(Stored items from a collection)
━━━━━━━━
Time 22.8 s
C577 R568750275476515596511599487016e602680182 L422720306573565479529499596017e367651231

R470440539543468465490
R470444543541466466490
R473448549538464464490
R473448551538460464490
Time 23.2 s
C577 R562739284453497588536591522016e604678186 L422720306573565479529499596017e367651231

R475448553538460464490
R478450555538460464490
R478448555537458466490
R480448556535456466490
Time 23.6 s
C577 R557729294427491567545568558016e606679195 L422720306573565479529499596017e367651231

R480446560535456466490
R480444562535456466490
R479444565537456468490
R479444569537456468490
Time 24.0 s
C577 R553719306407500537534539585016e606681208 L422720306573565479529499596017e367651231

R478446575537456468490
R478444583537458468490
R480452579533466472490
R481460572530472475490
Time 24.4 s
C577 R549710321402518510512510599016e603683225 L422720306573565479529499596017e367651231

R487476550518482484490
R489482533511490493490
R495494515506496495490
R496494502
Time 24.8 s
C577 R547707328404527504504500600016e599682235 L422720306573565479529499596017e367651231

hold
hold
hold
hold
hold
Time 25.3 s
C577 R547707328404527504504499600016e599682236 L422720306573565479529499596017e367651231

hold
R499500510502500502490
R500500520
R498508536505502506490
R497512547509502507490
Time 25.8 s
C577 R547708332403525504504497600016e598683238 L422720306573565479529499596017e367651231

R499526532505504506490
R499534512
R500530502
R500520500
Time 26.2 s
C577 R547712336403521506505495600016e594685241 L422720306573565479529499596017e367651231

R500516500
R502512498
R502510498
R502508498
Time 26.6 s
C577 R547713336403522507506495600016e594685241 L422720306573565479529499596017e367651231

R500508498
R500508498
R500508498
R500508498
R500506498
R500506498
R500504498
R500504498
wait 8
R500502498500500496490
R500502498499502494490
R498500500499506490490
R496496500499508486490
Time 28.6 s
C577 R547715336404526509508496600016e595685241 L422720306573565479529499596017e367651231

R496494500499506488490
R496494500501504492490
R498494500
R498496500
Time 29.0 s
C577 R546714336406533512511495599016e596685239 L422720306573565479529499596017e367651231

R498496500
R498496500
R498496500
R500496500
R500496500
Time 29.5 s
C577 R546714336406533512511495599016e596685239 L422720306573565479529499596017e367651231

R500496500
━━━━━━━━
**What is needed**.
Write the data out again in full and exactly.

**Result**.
Time 22.8 s
C577 R568750275476515596511599487016e602680182 L422720306573565479529499596017e367651231

R470440539543468465490
R470444543541466466490
R473448549538464464490
R473448551538460464490
Time 23.2 s
C577 R562739284453497588536591522016e604678186 L422720306573565479529499596017e367651231

R475448553538460464490
R478450555538460464490
R478448555537458466490
R480448556535456466490
Time 23.6 s
C577 R557729294427491567545568558016e606679195 L422720306573565479529499596017e367651231

R480446560535456466490
R480444562535456466490
R479444565537456468490
R479444569537456468490
Time 24.0 s
C577 R553719306407500537534539585016e606681208 L422720306573565479529499596017e367651231

R478446575537456468490
R478444583537458468490
R480452579533466472490
R481460572530472475490
Time 24.4 s
C577 R549710321402518510512510599016e603683225 L422720306573565479529499596017e367651231

R487476550518482484490
R489482533511490493490
R495494515506496495490
R496494502
Time 24.8 s
C577 R547707328404527504504500600016e599682235 L422720306573565479529499596017e367651231

hold
hold
hold
hold
hold
Time 25.3 s
C577 R547707328404527504504499600016e599682236 L422720306573565479529499596017e367651231

hold
R499500510502500502490
R500500520
R498508536505502506490
R497512547509502507490
Time 25.8 s
C577 R547708332403525504504497600016e598683238 L422720306573565479529499596017e367651231

R499526532505504506490
R499534512
R500530502
R500520500
Time 26.2 s
C577 R547712336403521506505495600016e594685241 L422720306573565479529499596017e367651231

R500516500
R502512498
R502510498
R502508498
Time 26.6 s
C577 R547713336403522507506495600016e594685241 L422720306573565479529499596017e367651231

R500508498
R500508498
R500508498
R500508498
R500506498
R500506498
R500504498
R500504498
wait 8
R500502498500500496490
R500502498499502494490
R498500500499506490490
R496496500499508486490
Time 28.6 s
C577 R547715336404526509508496600016e595685241 L422720306573565479529499596017e367651231

R496494500499506488490
R496494500501504492490
R498494500
R498496500
Time 29.0 s
C577 R546714336406533512511495599016e596685239 L422720306573565479529499596017e367651231

R498496500
R498496500
R498496500
R500496500
R500496500
Time 29.5 s
C577 R546714336406533512511495599016e596685239 L422720306573565479529499596017e367651231

R500496500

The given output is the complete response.